47:26 ヨセフは、エジプトの土地について、五分の一はファラオのものとしなければならないという、一つの掟を定めた。それは今日にまで及んでいる。ただし、祭司の土地だけはファラオのものとならなかった。
五分の一をファラオに納めることは、掟とされました。それは、神の定めであることの比喩です。そうしなければならないのです。
しかし、そうしない人々について祭司のことがとり上げられているのです。祭司は、この世で報いを既に受けている人たちです。彼らが自分を捧げることはないのです。
47:27 さて、イスラエルはエジプトの国でゴシェンの地に住んだ。彼らはそこに所有地を得て、多くの子を生み、大いに数を増やした。
イスラエルは、ゴシェンの地で大いに増えました。
47:28 ヤコブはエジプトの地で十七年生きた。ヤコブが生きた年月は百四十七年であった。
47:29 イスラエルに死ぬ日が近づいたとき、彼はその子ヨセフを呼び寄せて言った。「もしおまえの心にかなうなら、おまえの手を私のももの下に入れ、私に愛と真実を尽くしてくれ。私をエジプトの地には葬らないでほしい。
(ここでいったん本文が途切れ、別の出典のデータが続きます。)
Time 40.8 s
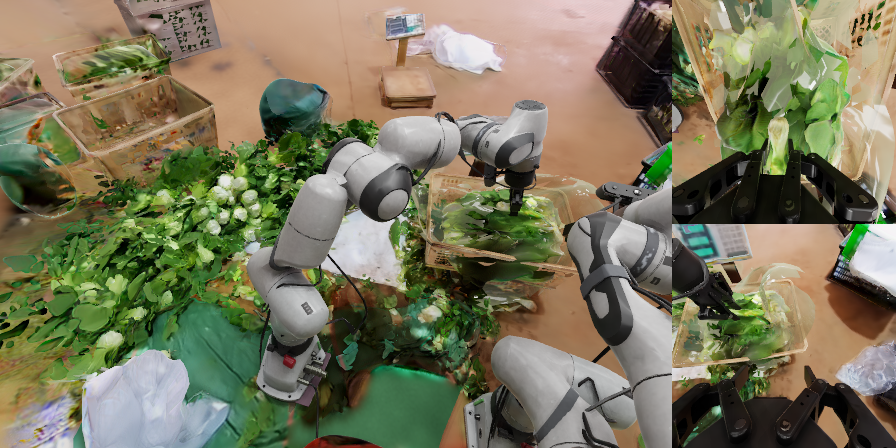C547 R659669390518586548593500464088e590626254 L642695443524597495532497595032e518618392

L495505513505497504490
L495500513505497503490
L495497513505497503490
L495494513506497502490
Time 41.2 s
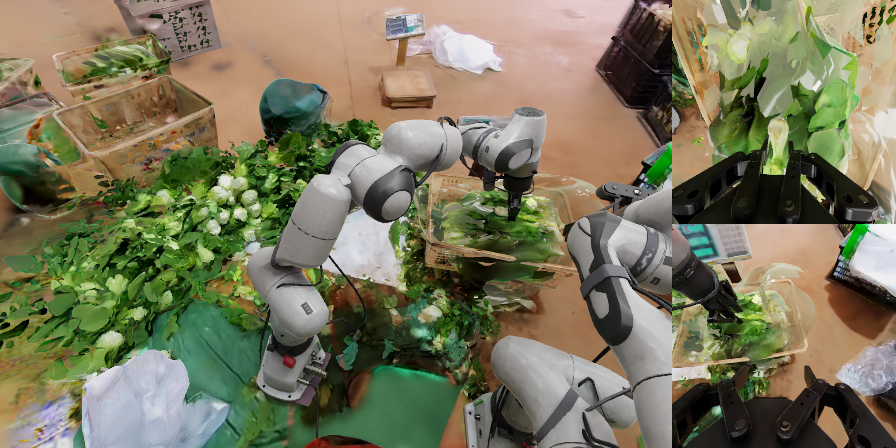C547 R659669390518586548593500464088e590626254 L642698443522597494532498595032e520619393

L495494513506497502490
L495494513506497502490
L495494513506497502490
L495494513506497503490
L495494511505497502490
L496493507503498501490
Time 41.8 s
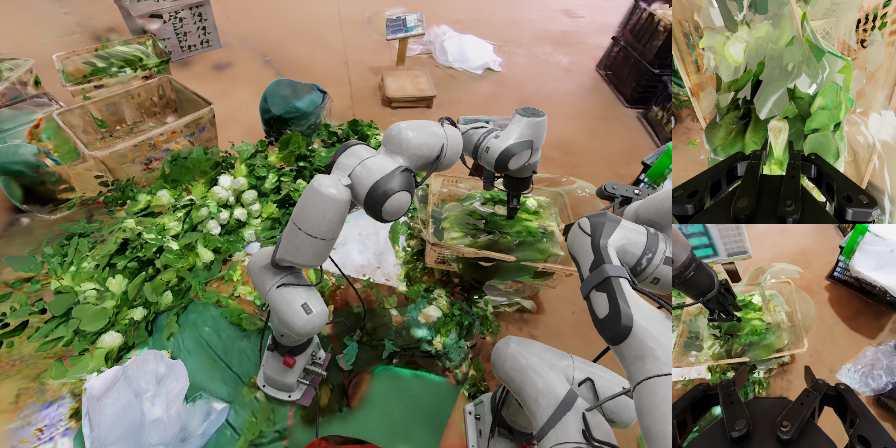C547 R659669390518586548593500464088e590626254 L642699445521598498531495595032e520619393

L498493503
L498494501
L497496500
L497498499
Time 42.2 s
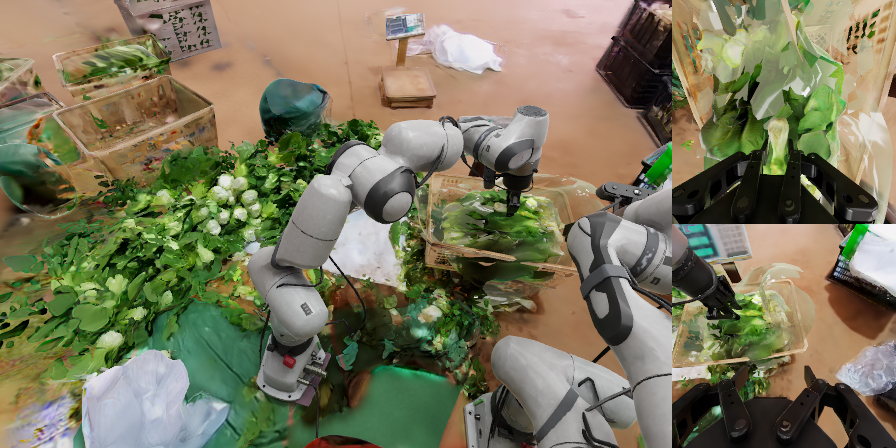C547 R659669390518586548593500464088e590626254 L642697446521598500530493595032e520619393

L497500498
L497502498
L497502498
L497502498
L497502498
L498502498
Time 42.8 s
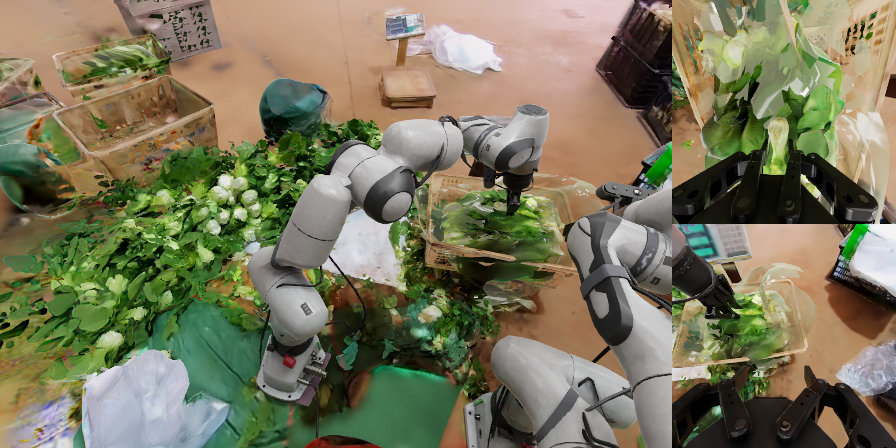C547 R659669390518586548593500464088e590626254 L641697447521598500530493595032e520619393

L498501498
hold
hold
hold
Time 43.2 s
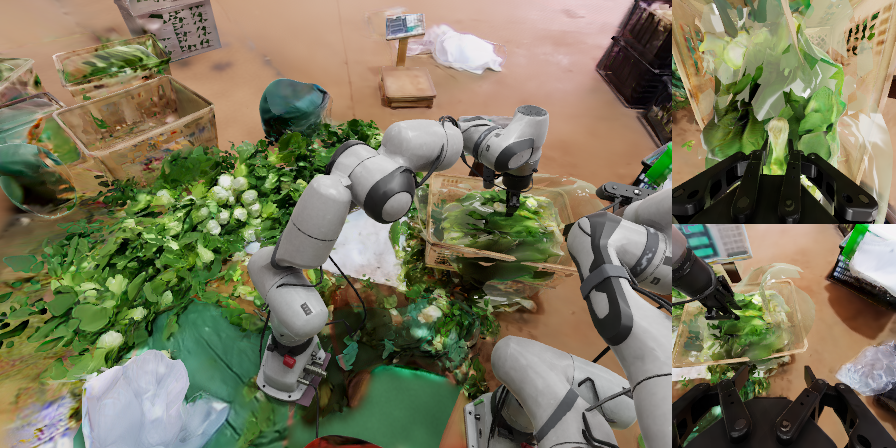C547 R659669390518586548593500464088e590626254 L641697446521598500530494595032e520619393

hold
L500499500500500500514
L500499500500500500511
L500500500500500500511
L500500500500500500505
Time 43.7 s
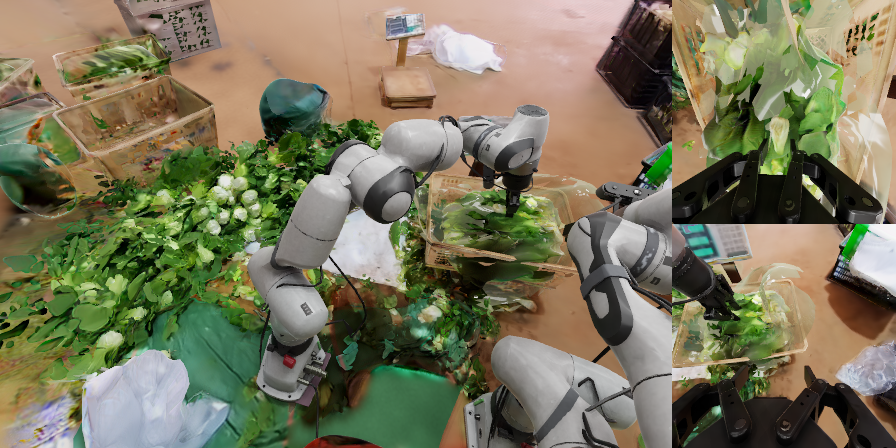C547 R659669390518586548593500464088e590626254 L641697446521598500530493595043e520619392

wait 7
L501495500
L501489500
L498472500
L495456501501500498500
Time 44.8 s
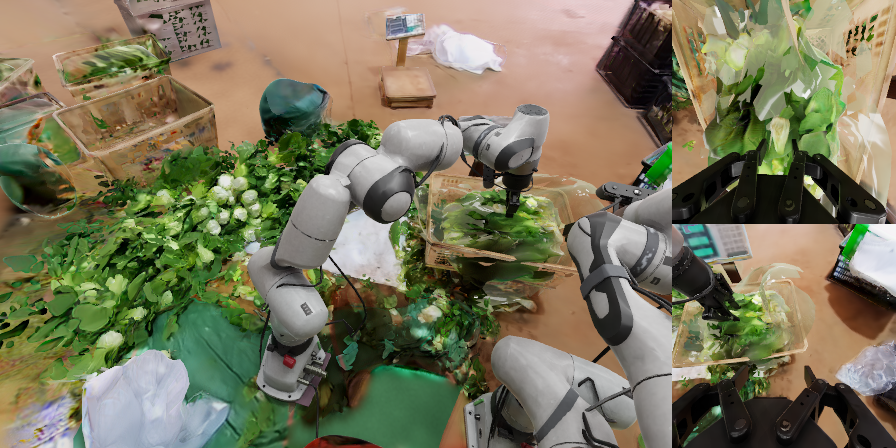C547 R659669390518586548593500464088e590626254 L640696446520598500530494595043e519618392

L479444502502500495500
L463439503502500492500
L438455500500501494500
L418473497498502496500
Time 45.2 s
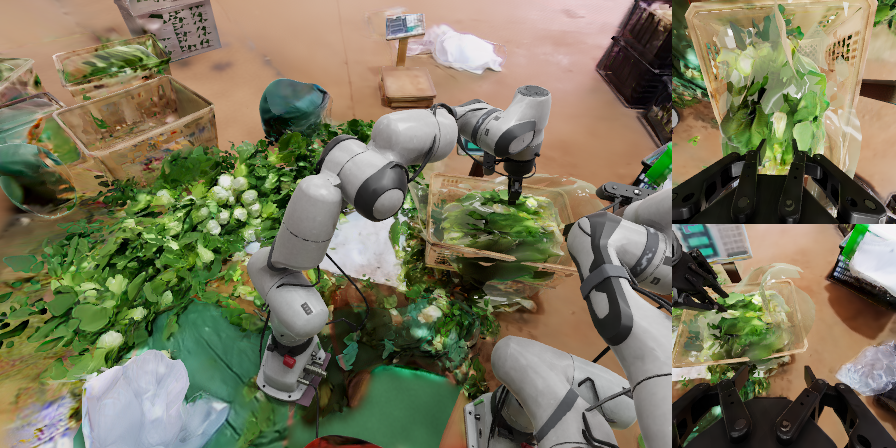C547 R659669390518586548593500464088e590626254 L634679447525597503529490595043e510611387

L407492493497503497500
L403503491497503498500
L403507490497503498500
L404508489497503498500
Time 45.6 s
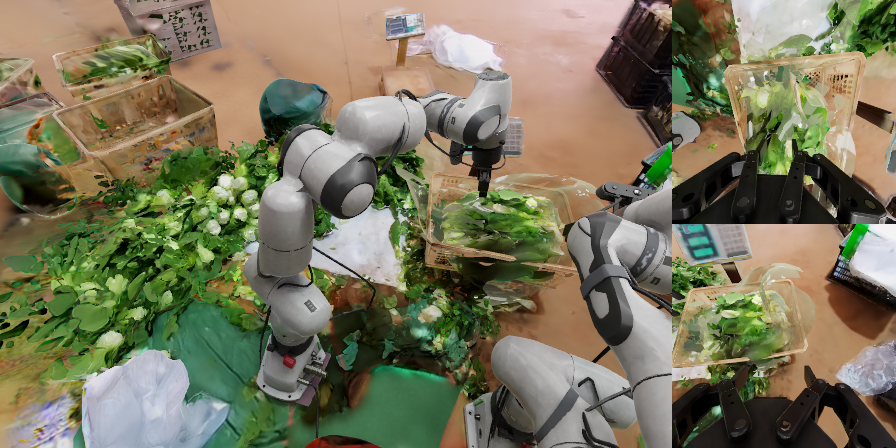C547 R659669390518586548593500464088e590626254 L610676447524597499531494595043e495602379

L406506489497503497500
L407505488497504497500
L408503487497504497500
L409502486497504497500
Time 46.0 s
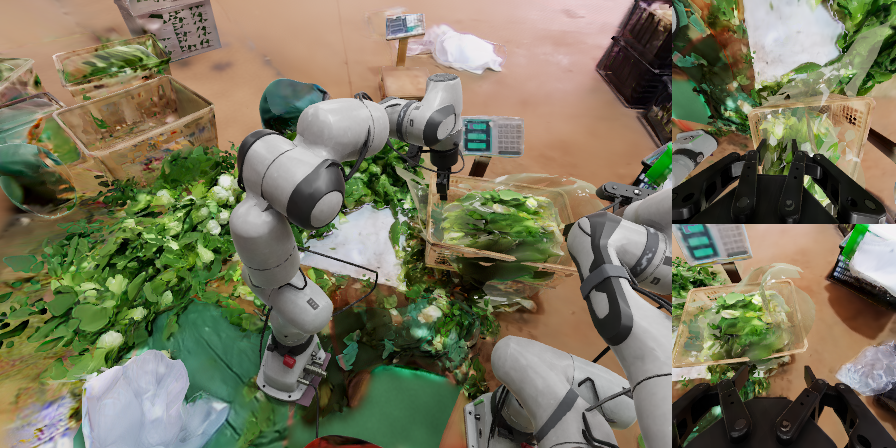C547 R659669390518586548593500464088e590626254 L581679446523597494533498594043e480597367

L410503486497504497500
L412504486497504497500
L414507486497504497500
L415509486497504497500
47:30 私が先祖とともに眠りについたら、エジプトから運び出して、先祖の墓に葬ってくれ。」ヨセフは言った。「必ずあなたの言われたとおりにいたします。」
47:31 イスラエルは言った。「私に誓ってくれ。」ヨセフは彼に誓った。イスラエルは寝床の枕もとで、ひれ伏した。
ヤコブは、死ぬ日が近づいた時、自分の葬りについて指図しました。彼は、神が約束した地に葬るように誓わせたのです。彼は、ヨセフが誓った時、枕元に伏しました。これは、神への礼拝のためです。エジプトの地に葬らず、神が受け継がせると言われたその地に葬られることを望んだのです。それがかなえられたと知って、神を礼拝しました。
ヤコブのカナンでの葬りは、彼の信仰の証しになります。それをかなえた神に礼拝したのです。ヨセフがヤコブを看取ることも神の約束です。その実現も見ました。そして、カナンの地を約束通りに与えられることを覚えて礼拝しました。